Western Blot Analysis
Hippocampi obtained from rats are homogenized in 0.2 mL ice-cold lysis buffer (50 mM Tris, pH 7.5, 50 mM NaCl, 5 mM ethylene glycol tetraacetic acid, 5 mM Ethylenediaminetetraacetic acid, 2 mM SodiumPyrophosphate, 4 mM Para-Nitrophenylphosphate, 1 mM Na3VO4, 1.1 mM Phenyl-methyl-sulphonyl fluoride, 20 µg/µL leupeptin, 50 µg/µL aprotinin, protease inhibitor cocktail, 0.1% SDS) using a pestle, sonicated briefly, and centrifuged at 12,000 rpm at 4°C for 15 minutes. The supernatant is collected and protein concentration is determined using Bradford assay (Bradford, 1976). Aliquots are stored at - 20 °C.
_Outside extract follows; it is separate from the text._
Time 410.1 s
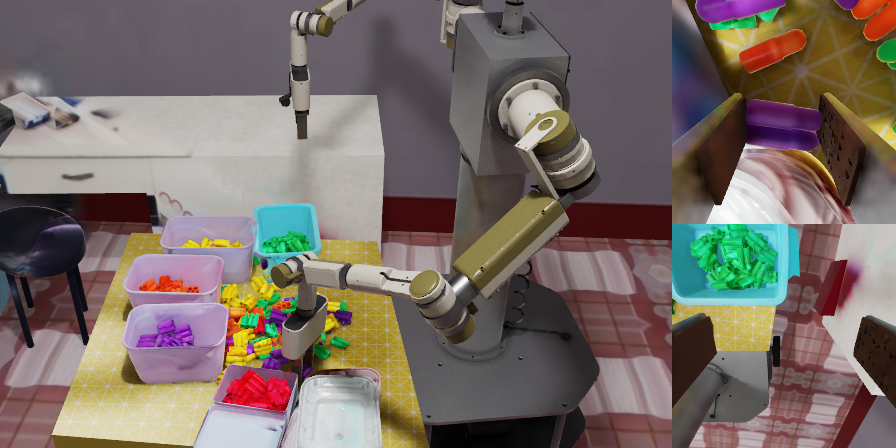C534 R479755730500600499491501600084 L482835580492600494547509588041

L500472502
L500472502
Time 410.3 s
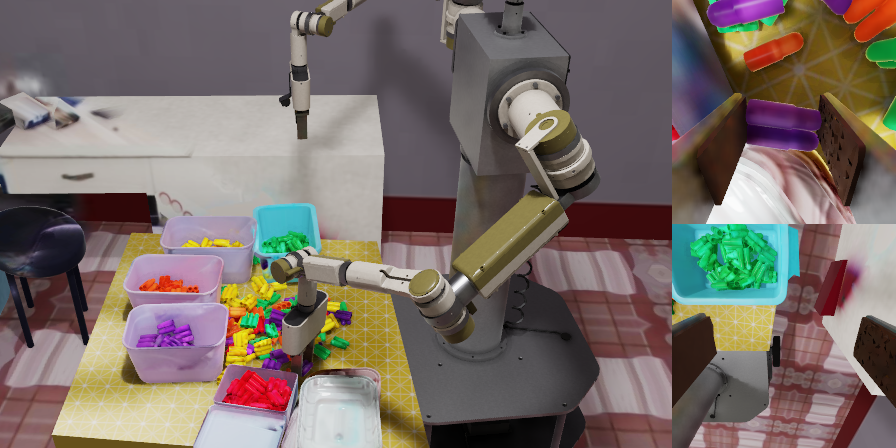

Samples are diluted in a mix of lysis buffer and loading buffer 2× (50 mM Tris, pH 6.8, β-mercaptoethanol, 10% glycerol, 1% bromophenol blue, and 2% sodium dodecyl sulphate (SDS)) and boiled for 10 minutes at 95°C. Forty µg of protein are separated on a 10% SDS polyacrylamide gel and transferred electrophoretically to a nitrocellulose membrane.
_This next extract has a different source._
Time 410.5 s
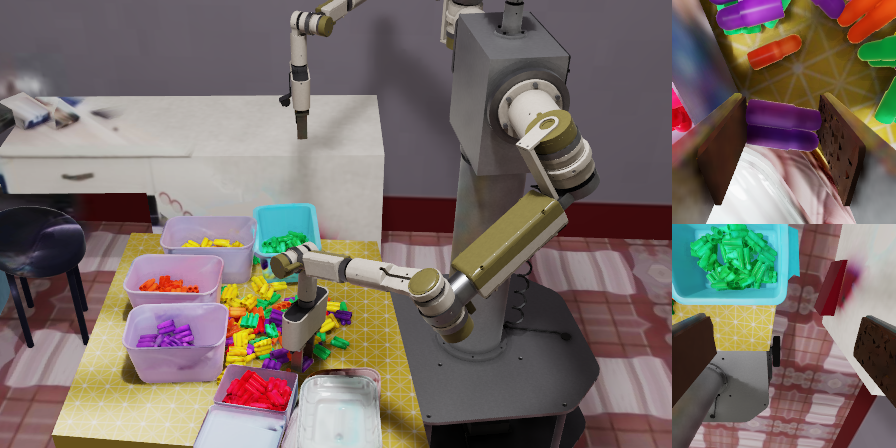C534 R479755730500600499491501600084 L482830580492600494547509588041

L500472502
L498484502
Membranes are blocked in Tris-buffered saline, pH 7.6, containing 0.1% of Tween 20 (TBST) and 5% skimmed milk for 2 hours at room temperature and then incubated overnight, with the following antibodies: anti-β-actin (1:2500, Abcam, Cambridge, UK), anti-caspase 3 (1:1000, Abcam, Cambridge, UK), anti-GluA1 (1:2000, Abcam, Cambridge, UK), anti-GluA2 (1:500, Abcam, Cambridge, UK), anti-pS845 GluA1 (1:500, PhosphoSolutions, Aurora), anti-pS880 GluA2 (1:500, PhosphoSolutions, Aurora) e anti-NCS-1 (Abcam, Cambridge, UK), which are dissolved in TBS-T with 5% bovine serum albumin. Membranes are then washed 3 times with TBS-T and incubated for 120 minutes at room temperature in TBS-T with 1% skimmed milk containing anti-rabbit IgG H&L (HPR) (Abcam, Cambridge, UK) secondary antibody, detected using ECL Western Blotting Substrate Kit (Abcam, Cambridge, UK). Pre-stained molecular weight protein markers (SuperSignal Molecular Weight Protein Ladder, Thermo Scientific, Rockford, USA) are used to determine the detected bands molecular weight and confirm antibodies target specificity. The densitometric quantification will be performed using Chemiluminescent photo finder (Kodak/Carestream, model GL2200).
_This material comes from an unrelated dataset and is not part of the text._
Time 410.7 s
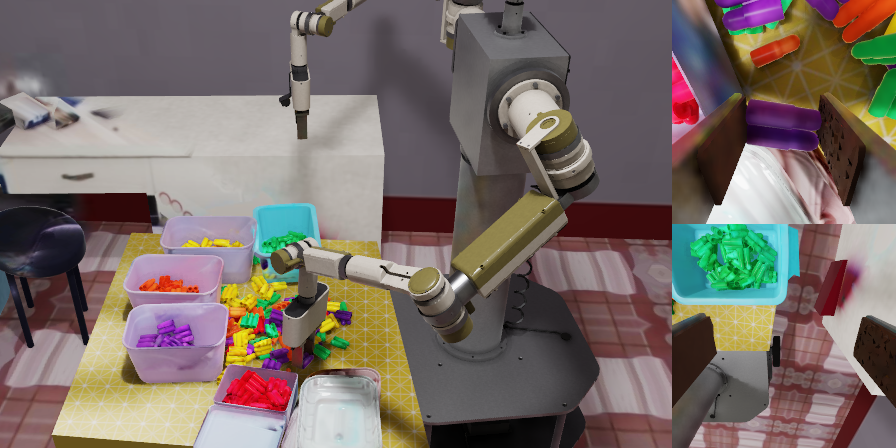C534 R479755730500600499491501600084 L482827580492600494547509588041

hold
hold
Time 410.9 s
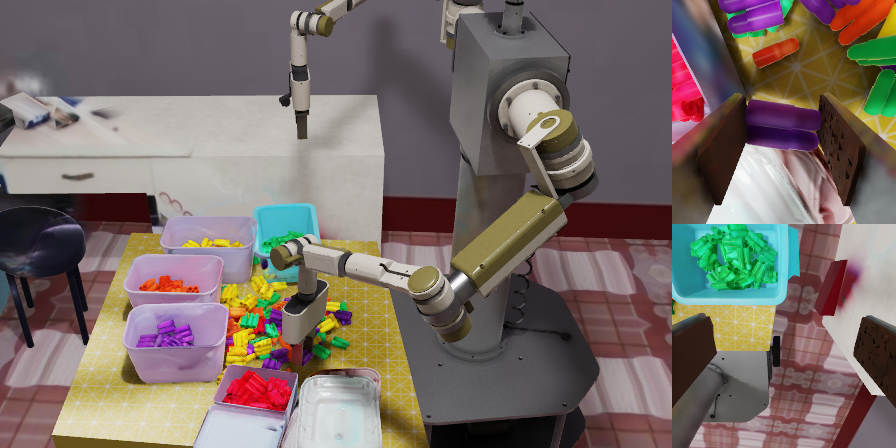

Data from recognition indexes, total time exploring both objects in the training session, latencies to step-down and data from the experiments evaluating open field behavior, as well western blot are expressed as mean ± standard deviation (S.D.). Comparisons among experimental groups will be performed using one-way analysis of variance (ANOVA) followed by Tukey’s post-hoc tests when necessary, using GraphPad Prism® software version 5.01. In all comparisons, p values less than 0.05 were considered to indicate statistical significance.